00:05 Bonjour Fabrice Arfi.
00:06 Bonjour.
00:07 Merci d'être avec nous ce matin.
00:09 Mediapart a 15 ans et pour l'occasion le journal en ligne dont vous êtes l'une des
00:12 grandes plumes sort un livre au seuil regroupant 15 des plus grandes enquêtes de votre journal.
00:17 Lorsque Mediapart a été lancé par Edouard Pleynel il y a 15 ans, rares étaient ceux
00:21 qui pariaient un copec sur ce journal en ligne payant réservé aux abonnés spécialisés
00:25 dans l'investigation.
00:26 Finalement 15 ans après vous avez déjoué tous les pronostics, vous comptez 210 000
00:30 abonnés, vous avez marqué la société française en révélant des affaires retentissantes.

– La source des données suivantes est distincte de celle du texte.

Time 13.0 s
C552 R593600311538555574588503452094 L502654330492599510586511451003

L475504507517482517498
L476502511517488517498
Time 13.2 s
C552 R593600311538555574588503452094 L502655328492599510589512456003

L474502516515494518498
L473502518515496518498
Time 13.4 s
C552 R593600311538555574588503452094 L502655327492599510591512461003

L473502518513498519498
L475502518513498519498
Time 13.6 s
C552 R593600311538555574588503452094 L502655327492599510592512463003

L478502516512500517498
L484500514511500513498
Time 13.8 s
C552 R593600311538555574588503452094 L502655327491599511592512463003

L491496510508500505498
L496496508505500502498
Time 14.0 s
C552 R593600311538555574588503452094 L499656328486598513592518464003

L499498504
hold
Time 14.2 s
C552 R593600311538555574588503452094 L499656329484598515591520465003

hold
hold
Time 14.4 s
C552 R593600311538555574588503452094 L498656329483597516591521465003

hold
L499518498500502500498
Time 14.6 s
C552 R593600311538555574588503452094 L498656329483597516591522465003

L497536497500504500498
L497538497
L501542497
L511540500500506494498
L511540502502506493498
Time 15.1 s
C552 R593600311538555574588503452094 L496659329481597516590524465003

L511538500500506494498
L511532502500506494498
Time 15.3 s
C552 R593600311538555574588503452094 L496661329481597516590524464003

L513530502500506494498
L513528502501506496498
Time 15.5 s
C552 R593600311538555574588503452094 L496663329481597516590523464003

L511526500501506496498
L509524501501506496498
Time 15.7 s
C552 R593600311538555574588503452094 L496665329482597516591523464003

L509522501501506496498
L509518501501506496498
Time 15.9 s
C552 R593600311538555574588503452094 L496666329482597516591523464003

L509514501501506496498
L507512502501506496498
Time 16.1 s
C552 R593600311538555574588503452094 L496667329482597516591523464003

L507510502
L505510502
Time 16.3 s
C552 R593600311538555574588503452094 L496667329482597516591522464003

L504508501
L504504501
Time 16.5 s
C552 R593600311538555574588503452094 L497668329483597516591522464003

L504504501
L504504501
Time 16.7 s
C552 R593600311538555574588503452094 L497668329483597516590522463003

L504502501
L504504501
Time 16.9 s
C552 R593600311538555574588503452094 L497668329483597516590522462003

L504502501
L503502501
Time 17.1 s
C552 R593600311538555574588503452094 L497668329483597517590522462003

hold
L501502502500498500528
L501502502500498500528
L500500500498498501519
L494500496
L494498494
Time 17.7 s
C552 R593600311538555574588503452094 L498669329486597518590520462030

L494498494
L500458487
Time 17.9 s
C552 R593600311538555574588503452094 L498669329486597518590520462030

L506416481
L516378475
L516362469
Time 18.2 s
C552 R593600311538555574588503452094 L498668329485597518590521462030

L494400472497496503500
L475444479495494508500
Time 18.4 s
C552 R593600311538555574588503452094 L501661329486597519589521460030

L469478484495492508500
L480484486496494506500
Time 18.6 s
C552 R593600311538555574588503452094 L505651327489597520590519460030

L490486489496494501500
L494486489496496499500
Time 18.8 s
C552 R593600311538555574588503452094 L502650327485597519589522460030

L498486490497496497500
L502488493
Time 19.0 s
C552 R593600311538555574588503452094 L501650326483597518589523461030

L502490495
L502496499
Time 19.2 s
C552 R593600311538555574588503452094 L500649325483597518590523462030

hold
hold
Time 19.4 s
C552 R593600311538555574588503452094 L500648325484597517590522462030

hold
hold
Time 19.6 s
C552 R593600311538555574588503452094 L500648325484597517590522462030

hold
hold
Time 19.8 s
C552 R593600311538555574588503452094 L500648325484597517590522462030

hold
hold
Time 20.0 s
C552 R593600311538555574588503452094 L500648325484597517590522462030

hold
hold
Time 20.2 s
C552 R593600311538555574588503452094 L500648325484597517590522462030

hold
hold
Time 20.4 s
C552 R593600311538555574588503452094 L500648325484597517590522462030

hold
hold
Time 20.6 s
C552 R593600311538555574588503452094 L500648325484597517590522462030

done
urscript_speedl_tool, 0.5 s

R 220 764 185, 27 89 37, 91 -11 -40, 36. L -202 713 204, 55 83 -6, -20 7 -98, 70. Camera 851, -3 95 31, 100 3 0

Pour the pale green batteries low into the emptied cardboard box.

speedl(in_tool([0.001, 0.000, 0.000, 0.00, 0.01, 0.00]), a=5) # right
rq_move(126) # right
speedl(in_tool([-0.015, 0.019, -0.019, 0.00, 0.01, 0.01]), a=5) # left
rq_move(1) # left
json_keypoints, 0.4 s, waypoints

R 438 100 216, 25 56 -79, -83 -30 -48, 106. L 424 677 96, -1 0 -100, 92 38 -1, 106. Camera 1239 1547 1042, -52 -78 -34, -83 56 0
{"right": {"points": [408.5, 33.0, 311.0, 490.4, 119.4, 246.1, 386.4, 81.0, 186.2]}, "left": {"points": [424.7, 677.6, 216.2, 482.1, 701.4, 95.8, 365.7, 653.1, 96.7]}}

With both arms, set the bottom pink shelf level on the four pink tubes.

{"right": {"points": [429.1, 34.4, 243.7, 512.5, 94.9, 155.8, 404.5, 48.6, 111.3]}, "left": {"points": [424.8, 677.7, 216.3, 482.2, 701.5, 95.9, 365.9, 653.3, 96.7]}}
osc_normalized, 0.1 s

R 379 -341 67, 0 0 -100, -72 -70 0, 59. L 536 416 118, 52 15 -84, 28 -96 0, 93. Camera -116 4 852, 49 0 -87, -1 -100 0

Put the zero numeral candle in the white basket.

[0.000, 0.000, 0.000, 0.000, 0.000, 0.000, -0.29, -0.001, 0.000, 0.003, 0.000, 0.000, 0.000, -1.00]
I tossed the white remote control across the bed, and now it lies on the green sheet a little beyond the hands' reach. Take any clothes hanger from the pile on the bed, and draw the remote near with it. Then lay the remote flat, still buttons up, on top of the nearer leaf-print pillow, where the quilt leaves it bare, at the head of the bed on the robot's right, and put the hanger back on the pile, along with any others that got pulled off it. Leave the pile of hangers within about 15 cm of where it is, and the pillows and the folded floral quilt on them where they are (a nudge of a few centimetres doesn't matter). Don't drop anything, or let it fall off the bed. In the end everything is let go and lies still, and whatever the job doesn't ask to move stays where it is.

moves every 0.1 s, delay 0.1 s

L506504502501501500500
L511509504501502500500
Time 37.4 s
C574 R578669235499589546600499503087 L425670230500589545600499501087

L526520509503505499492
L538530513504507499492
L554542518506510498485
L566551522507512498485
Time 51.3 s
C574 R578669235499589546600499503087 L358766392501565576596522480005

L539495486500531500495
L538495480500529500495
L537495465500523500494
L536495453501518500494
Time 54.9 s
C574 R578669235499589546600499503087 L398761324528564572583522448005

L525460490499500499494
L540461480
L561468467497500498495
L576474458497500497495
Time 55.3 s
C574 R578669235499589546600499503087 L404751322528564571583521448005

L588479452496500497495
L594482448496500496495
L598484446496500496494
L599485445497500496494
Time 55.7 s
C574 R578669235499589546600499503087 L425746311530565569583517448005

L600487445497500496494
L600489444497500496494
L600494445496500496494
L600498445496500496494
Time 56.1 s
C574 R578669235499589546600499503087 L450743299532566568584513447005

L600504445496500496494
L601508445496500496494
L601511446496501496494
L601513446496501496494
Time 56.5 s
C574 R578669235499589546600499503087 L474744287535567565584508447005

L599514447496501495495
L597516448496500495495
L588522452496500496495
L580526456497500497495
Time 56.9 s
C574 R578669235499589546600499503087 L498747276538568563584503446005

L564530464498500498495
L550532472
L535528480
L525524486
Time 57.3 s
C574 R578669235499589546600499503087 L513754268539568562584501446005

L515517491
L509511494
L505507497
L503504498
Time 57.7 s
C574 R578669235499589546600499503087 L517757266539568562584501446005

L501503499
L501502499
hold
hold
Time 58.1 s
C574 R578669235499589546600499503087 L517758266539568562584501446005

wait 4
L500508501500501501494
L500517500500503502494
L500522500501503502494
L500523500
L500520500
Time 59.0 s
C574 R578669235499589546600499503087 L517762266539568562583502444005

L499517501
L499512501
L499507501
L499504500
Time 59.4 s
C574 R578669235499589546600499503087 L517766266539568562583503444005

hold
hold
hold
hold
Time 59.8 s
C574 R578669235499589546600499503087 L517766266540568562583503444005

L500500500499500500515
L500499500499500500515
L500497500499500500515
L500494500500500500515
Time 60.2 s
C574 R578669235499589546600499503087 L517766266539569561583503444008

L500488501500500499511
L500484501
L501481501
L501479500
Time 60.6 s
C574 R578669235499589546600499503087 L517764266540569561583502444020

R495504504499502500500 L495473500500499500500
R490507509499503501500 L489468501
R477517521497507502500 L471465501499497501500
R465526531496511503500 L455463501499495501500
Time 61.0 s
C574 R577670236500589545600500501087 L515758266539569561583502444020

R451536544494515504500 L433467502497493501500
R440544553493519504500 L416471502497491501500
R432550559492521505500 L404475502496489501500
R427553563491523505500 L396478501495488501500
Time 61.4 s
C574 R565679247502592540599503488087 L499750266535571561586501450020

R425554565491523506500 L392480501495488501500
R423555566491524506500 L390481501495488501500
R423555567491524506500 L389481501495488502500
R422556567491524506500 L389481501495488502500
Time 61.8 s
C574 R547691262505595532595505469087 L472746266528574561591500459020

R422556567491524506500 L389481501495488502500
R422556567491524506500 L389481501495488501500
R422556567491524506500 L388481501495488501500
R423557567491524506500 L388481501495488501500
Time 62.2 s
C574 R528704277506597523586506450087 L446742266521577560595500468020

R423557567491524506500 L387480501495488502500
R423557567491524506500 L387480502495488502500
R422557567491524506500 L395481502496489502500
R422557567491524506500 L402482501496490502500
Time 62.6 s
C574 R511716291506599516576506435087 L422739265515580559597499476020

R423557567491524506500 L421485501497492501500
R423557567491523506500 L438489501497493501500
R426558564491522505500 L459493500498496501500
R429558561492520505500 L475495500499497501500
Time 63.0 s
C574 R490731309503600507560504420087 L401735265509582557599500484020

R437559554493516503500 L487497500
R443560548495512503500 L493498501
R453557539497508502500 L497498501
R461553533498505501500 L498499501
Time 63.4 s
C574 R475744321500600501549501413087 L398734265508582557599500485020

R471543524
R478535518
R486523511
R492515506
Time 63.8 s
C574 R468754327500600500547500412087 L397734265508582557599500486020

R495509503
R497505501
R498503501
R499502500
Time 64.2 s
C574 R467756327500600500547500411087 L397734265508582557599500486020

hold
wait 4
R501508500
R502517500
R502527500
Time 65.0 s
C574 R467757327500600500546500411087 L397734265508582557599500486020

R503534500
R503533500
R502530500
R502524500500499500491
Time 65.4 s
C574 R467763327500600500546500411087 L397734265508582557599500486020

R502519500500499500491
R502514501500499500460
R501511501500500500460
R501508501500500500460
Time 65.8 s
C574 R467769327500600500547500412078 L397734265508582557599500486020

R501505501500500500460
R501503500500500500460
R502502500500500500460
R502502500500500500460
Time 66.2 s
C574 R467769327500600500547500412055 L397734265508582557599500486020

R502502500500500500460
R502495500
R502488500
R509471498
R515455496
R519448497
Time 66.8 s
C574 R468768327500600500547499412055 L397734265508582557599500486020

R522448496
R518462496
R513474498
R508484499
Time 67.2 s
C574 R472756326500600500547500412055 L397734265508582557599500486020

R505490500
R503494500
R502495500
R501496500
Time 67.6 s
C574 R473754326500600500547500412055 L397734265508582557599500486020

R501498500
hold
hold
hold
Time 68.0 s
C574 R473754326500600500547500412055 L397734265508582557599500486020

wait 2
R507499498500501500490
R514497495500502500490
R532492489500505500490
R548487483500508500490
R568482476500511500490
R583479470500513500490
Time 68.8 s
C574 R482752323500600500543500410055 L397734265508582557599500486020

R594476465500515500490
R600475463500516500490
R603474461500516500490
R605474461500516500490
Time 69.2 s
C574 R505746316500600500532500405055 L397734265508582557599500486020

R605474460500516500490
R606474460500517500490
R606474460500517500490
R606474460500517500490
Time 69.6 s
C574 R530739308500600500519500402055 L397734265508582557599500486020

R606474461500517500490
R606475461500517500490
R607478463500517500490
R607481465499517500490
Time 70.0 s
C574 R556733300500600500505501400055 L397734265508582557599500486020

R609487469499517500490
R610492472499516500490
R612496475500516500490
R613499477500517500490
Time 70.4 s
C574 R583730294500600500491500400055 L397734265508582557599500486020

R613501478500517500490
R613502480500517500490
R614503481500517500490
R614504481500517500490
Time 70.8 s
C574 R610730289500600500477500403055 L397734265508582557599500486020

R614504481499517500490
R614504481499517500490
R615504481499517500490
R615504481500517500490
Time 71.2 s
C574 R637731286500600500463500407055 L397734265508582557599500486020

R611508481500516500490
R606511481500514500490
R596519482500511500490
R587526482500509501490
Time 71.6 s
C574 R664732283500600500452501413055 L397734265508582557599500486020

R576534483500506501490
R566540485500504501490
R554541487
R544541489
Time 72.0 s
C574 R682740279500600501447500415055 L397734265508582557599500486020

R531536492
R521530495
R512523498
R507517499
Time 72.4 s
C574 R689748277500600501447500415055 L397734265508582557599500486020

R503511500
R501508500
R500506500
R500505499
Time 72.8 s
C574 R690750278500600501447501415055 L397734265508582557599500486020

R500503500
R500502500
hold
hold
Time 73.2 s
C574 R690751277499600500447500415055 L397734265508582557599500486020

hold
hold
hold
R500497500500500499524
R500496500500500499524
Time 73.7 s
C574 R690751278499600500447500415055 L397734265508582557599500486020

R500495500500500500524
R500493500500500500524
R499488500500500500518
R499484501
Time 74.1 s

00:35 Vous avez créé une marque, aussi un journal, un média connu de tous, qui est respecté
00:40 mais qui est aussi critiqué, du succès, des lecteurs et des ennemis.
00:46 Est-ce que c'est ça au fond Mediapart ?
00:47 Je dirais même que c'est ça un journal.
00:50 A partir du moment où on a décidé de mettre sur la table des informations d'intérêt
00:54 général et vérifier, ça crée du débat, ça crée de la discussion.
00:59 On essaye, mais comme le fait n'importe quel média, comme vous le faites ici, et
01:02 évidemment le service public, avec vous, de créer une grammaire commune, y compris
01:06 pour ne pas être d'accord.
01:08 Mais cette grammaire commune ça s'appelle les faits, les opinions, tout le monde peut
01:11 en avoir.
01:12 Et c'est ce qu'on essaye de faire méthodiquement, difficilement, de manière brouillonne, patiente
01:17 tous les jours.
01:18 On va en parler des critiques de Mediapart dans un instant, mais d'abord sur ce livre,
01:21 comment vous avez choisi ces 15 enquêtes qui paraissent dans le livre ?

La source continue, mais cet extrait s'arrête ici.